It is said that an adventure is only an adventure if there is an element of risk or danger involved. Our recent kayak trip to North Nest Key over Thanksgiving 2006 just might qualify. You be the judge. 

The Nest Keys (there is a north and a south key) lie in the eastern side of Florida  Bay, approximately eight miles from Key Largo. They are part of Everglades National  Park (ENP) and North Nest Key (NNK) is a designated primitive backcountry camping  site. The name Nest Keys apparently came from the presence of numerous Osprey nests  found there. 

The most frequent question I'm asked is “How did you find out about this place?”  The answer requires a little explanation of our becoming involved with the sport of  kayaking. My husband and I fell in love with kayaking about sixteen months ago. We  started with 9.5ft Old Town Otters, read, studied and tried several others until we  decided on Necky Chathams, his a 17 and mine a 16. We considered our intended uses  and the Chathams seemed a perfect match for us. They truly are a joy to paddle. 

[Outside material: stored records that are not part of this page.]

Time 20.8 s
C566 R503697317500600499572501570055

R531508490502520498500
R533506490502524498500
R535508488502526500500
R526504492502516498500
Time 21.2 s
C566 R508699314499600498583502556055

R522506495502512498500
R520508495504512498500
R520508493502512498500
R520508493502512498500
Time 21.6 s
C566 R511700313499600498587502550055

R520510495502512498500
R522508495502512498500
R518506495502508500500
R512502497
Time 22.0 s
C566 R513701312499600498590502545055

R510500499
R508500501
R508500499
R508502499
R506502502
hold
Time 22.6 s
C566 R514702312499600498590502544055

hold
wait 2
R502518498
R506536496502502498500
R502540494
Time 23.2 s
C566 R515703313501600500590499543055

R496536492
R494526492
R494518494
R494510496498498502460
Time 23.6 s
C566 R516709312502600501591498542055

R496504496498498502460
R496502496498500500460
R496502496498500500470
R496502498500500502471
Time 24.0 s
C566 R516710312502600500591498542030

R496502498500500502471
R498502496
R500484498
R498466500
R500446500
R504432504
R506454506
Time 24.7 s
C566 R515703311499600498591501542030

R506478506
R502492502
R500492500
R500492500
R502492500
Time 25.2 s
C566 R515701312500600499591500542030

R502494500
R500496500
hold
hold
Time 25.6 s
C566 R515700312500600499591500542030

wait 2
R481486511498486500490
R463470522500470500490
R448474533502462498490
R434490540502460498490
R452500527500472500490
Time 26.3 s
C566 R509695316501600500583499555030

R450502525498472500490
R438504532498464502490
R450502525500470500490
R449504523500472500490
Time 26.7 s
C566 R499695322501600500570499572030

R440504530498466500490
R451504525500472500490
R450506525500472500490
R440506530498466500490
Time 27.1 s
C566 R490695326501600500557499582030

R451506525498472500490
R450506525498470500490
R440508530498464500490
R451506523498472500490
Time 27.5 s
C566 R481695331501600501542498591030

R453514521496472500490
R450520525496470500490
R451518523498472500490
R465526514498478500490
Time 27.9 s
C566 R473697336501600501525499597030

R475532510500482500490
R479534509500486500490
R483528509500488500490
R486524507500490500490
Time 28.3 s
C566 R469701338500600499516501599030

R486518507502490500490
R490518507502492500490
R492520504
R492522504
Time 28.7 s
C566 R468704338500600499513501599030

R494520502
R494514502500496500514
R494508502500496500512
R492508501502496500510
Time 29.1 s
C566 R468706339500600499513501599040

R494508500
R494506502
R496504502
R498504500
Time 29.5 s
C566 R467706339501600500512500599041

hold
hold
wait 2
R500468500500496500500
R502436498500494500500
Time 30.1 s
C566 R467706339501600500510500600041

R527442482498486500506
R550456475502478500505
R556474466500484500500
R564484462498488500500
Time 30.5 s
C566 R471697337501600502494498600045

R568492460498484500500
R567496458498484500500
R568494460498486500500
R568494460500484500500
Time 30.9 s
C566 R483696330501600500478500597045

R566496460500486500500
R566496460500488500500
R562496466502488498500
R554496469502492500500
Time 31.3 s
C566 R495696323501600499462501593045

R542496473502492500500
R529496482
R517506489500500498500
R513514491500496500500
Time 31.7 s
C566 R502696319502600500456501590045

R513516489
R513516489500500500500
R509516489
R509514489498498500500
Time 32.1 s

Our experience is limited to intracoastal waters, estuaries, and river paddling,  although I must add that over the sixteen months, we averaged 4-6 full days/month on the  water, practicing strokes, safety measures, and equipment use. Our teachers and guides  were popular websites, books, and trusted shop owners, each willing to share their  knowledge freely and passionately. We soaked it up like sponges! We have planned in  the future to invest in actual class-type instruction to supplement the little we have  accumulated correctly and, perhaps incorrectly on our own. 

Ed from South River Outfitters in Stuart, FL helped us decide on the best boat for  our intended use and is always eager to give colorful stories of his many adventures, tips,  and tricks. Thanks, Ed! 

However, our decision to go to NNK was given birth as a result of a visit to Florida  Bay Outfitters (FBO) in Key Largo, and their extremely friendly staff. Frank and Monica  have always been accepting and encouraging of our limited experience and new found  love of the sport. Our frequent visits to their website led to the discovery of a guided trip  to the Nest Keys, and so off we went to the web to find out all we could about NNK. The  information we found was scant, but did get directed to Nigel Foster's book, Guide to Sea  Kayaking in Southern Florida, which offered a trip route and was by far the most helpful  info we found. We followed his suggested route nearly as he described it. Calls to ENP  rangers, back-country fishing guides, and the use of Google Earth rounded out the  underwhelming reservoir of just what we might expect at NNK.

A goal has two essential components: what do you want and when do you want it, so  the question for us became when to make the trip. The answer came immediately-  Thanksgiving! Last year we had our Thanksgiving dinner on Little Munyon Island in the  Intracoastal Waterway, near North Palm Beach. We had thought then, that it could  become a tradition for us-a different island every year, and we were one-in-a-row! So,  NNK would make it two! 

We had our date, Thanksgiving 2006, with cooler weather and fewer mosquitoes,  and a burning desire. There it was, the makings of a goal. We would leave from FBO  Wednesday morning, stay overnight on NNK Wednesday and Thursday, and return on  Friday. The anticipation mounted and the goal was committed to paper. 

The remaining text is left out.